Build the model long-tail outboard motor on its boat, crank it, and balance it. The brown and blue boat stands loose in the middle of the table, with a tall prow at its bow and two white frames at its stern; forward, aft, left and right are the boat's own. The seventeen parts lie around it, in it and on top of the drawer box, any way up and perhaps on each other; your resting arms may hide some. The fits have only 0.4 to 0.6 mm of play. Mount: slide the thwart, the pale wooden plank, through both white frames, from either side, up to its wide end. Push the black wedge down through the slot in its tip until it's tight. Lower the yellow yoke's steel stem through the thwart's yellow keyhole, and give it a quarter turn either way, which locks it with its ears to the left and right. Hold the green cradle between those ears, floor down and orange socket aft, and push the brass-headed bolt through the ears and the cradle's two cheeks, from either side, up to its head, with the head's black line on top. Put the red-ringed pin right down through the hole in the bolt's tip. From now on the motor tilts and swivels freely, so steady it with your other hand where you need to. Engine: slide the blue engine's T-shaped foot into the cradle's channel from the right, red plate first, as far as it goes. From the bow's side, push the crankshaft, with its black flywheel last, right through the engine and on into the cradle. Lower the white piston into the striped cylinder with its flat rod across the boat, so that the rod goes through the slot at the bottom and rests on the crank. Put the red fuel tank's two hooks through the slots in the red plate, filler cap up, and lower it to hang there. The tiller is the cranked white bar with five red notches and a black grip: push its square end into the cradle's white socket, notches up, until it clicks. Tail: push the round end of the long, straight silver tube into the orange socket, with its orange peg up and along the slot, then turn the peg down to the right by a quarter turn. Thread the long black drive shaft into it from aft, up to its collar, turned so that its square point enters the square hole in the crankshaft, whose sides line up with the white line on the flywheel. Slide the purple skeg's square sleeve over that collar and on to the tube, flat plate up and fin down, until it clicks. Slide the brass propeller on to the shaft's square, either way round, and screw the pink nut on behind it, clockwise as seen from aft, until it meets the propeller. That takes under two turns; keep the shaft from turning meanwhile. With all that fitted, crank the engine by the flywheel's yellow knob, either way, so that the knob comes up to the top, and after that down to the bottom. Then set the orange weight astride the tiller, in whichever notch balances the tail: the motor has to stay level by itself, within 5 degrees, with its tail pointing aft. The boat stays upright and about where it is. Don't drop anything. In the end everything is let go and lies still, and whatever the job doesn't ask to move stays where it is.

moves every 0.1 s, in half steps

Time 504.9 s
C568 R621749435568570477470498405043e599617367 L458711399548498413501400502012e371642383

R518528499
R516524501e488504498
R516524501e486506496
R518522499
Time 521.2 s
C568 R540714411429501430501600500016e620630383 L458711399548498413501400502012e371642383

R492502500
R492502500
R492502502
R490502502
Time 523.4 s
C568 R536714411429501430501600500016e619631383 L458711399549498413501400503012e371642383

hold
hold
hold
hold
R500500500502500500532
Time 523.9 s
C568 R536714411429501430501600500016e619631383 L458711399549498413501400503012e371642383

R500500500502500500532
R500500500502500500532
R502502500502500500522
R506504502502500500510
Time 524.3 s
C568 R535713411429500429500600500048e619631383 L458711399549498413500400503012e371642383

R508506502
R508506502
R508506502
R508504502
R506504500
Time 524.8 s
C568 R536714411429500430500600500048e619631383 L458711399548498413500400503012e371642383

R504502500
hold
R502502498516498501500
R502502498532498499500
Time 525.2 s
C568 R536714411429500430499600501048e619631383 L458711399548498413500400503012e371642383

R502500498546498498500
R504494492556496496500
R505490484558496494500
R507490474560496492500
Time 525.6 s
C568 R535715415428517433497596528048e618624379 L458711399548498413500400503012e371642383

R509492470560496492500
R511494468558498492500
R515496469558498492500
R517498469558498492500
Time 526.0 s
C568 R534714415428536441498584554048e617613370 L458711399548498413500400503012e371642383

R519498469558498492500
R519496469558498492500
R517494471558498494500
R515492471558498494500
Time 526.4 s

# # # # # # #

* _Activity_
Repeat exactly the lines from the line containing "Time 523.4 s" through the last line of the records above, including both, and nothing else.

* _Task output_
Time 523.4 s
C568 R536714411429501430501600500016e619631383 L458711399549498413501400503012e371642383

hold
hold
hold
hold
R500500500502500500532
Time 523.9 s
C568 R536714411429501430501600500016e619631383 L458711399549498413501400503012e371642383

R500500500502500500532
R500500500502500500532
R502502500502500500522
R506504502502500500510
Time 524.3 s
C568 R535713411429500429500600500048e619631383 L458711399549498413500400503012e371642383

R508506502
R508506502
R508506502
R508504502
R506504500
Time 524.8 s
C568 R536714411429500430500600500048e619631383 L458711399548498413500400503012e371642383

R504502500
hold
R502502498516498501500
R502502498532498499500
Time 525.2 s
C568 R536714411429500430499600501048e619631383 L458711399548498413500400503012e371642383

R502500498546498498500
R504494492556496496500
R505490484558496494500
R507490474560496492500
Time 525.6 s
C568 R535715415428517433497596528048e618624379 L458711399548498413500400503012e371642383

R509492470560496492500
R511494468558498492500
R515496469558498492500
R517498469558498492500
Time 526.0 s
C568 R534714415428536441498584554048e617613370 L458711399548498413500400503012e371642383

R519498469558498492500
R519496469558498492500
R517494471558498494500
R515492471558498494500
Time 526.4 s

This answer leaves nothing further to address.